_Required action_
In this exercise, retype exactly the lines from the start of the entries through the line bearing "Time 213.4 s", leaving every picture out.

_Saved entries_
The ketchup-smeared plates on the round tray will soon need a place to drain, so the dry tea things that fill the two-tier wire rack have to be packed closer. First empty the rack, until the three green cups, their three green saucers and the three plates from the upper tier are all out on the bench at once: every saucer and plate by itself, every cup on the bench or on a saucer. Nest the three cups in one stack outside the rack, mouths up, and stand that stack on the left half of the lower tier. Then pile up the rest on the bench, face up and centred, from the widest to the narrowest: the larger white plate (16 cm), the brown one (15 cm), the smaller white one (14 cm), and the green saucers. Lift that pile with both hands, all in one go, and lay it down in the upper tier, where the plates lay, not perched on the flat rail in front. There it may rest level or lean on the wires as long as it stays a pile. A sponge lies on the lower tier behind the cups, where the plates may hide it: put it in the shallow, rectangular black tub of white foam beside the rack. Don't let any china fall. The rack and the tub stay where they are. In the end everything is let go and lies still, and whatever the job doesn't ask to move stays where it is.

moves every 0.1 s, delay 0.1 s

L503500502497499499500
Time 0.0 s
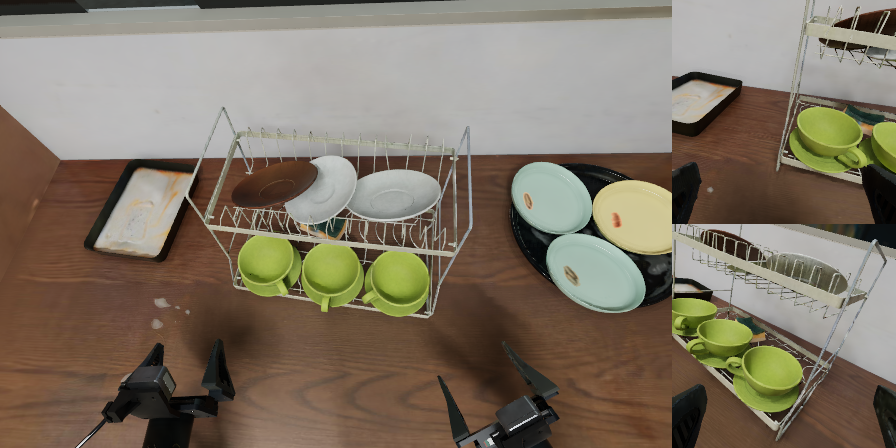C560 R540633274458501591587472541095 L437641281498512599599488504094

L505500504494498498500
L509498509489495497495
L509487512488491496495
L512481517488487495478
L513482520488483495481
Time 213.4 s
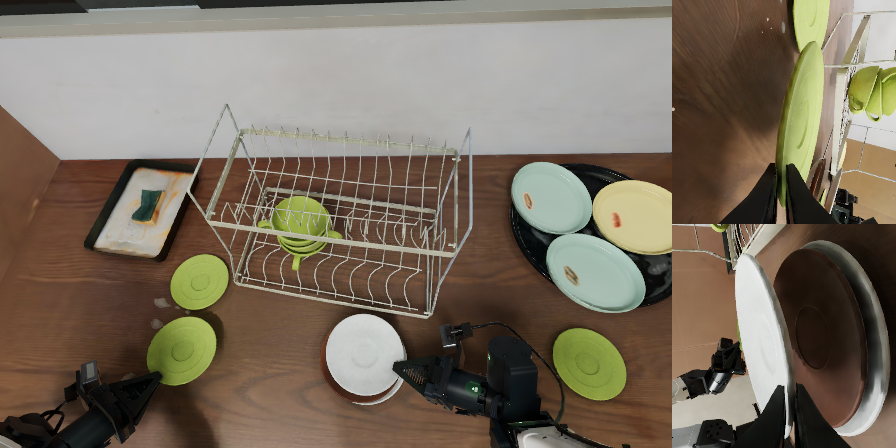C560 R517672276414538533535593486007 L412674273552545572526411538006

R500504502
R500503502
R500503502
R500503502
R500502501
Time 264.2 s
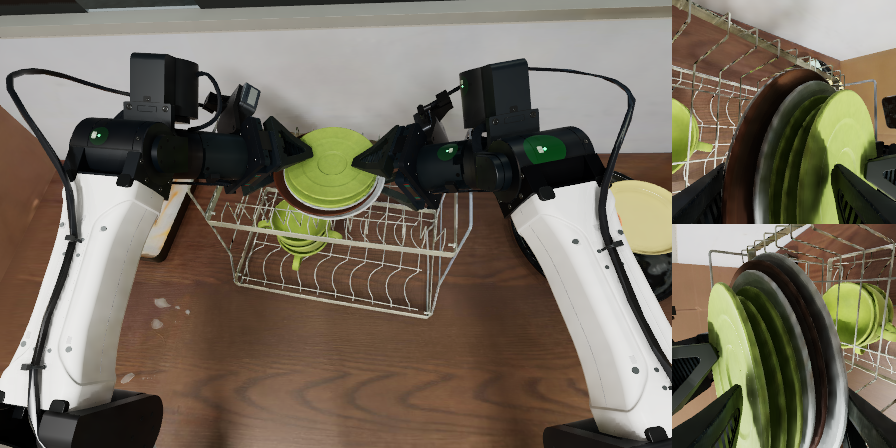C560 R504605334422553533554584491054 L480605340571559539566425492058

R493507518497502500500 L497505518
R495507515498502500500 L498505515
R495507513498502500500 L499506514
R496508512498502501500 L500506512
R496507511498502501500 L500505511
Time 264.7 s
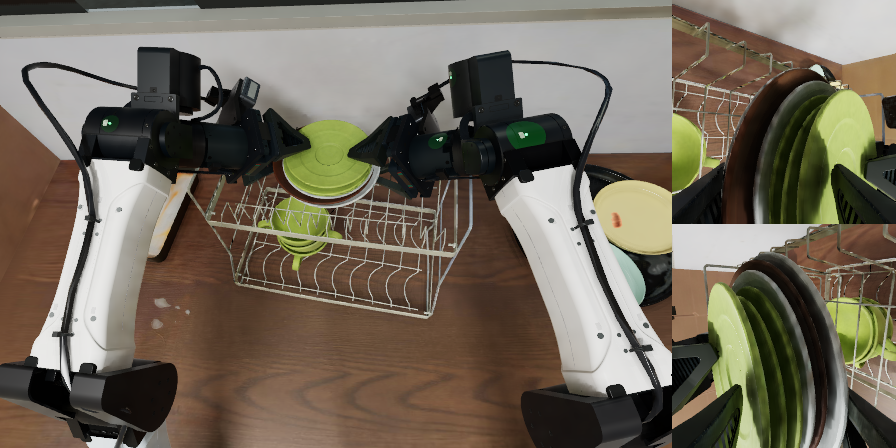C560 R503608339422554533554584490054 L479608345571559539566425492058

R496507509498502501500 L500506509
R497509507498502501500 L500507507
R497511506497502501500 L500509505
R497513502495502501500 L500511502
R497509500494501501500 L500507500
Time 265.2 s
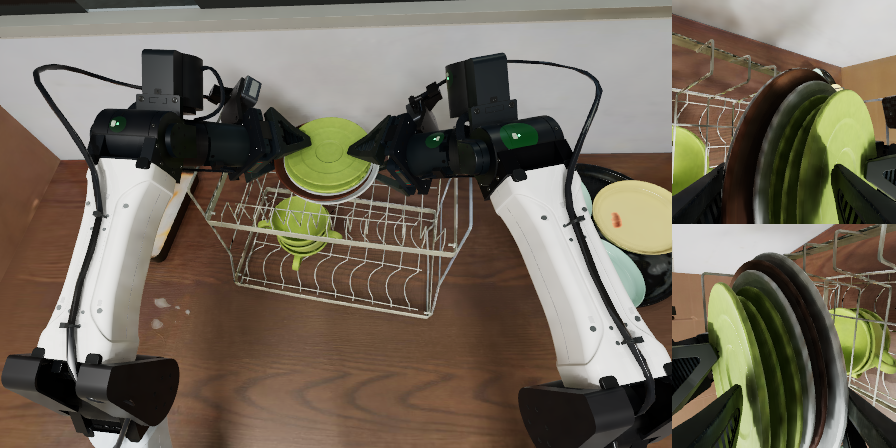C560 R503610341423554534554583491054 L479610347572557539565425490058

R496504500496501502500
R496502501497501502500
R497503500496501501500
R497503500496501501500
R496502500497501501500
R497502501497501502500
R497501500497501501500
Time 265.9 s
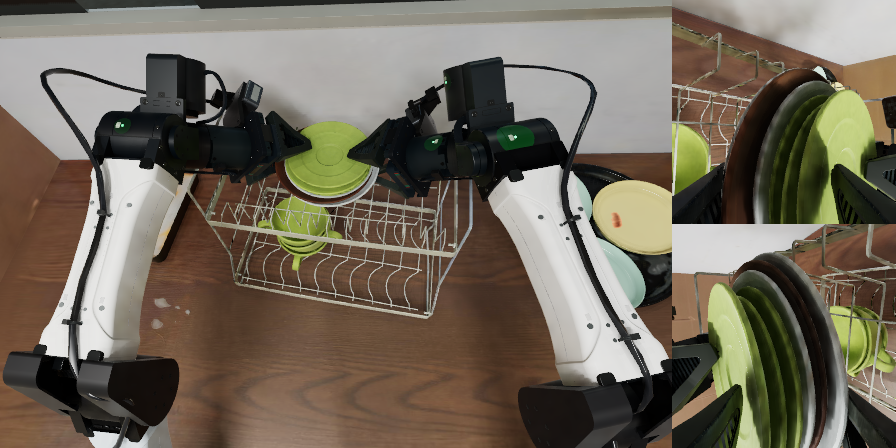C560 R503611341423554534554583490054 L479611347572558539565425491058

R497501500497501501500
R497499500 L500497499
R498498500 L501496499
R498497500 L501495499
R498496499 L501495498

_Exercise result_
The ketchup-smeared plates on the round tray will soon need a place to drain, so the dry tea things that fill the two-tier wire rack have to be packed closer. First empty the rack, until the three green cups, their three green saucers and the three plates from the upper tier are all out on the bench at once: every saucer and plate by itself, every cup on the bench or on a saucer. Nest the three cups in one stack outside the rack, mouths up, and stand that stack on the left half of the lower tier. Then pile up the rest on the bench, face up and centred, from the widest to the narrowest: the larger white plate (16 cm), the brown one (15 cm), the smaller white one (14 cm), and the green saucers. Lift that pile with both hands, all in one go, and lay it down in the upper tier, where the plates lay, not perched on the flat rail in front. There it may rest level or lean on the wires as long as it stays a pile. A sponge lies on the lower tier behind the cups, where the plates may hide it: put it in the shallow, rectangular black tub of white foam beside the rack. Don't let any china fall. The rack and the tub stay where they are. In the end everything is let go and lies still, and whatever the job doesn't ask to move stays where it is.

moves every 0.1 s, delay 0.1 s

L503500502497499499500
Time 0.0 s
C560 R540633274458501591587472541095 L437641281498512599599488504094

L505500504494498498500
L509498509489495497495
L509487512488491496495
L512481517488487495478
L513482520488483495481
Time 213.4 s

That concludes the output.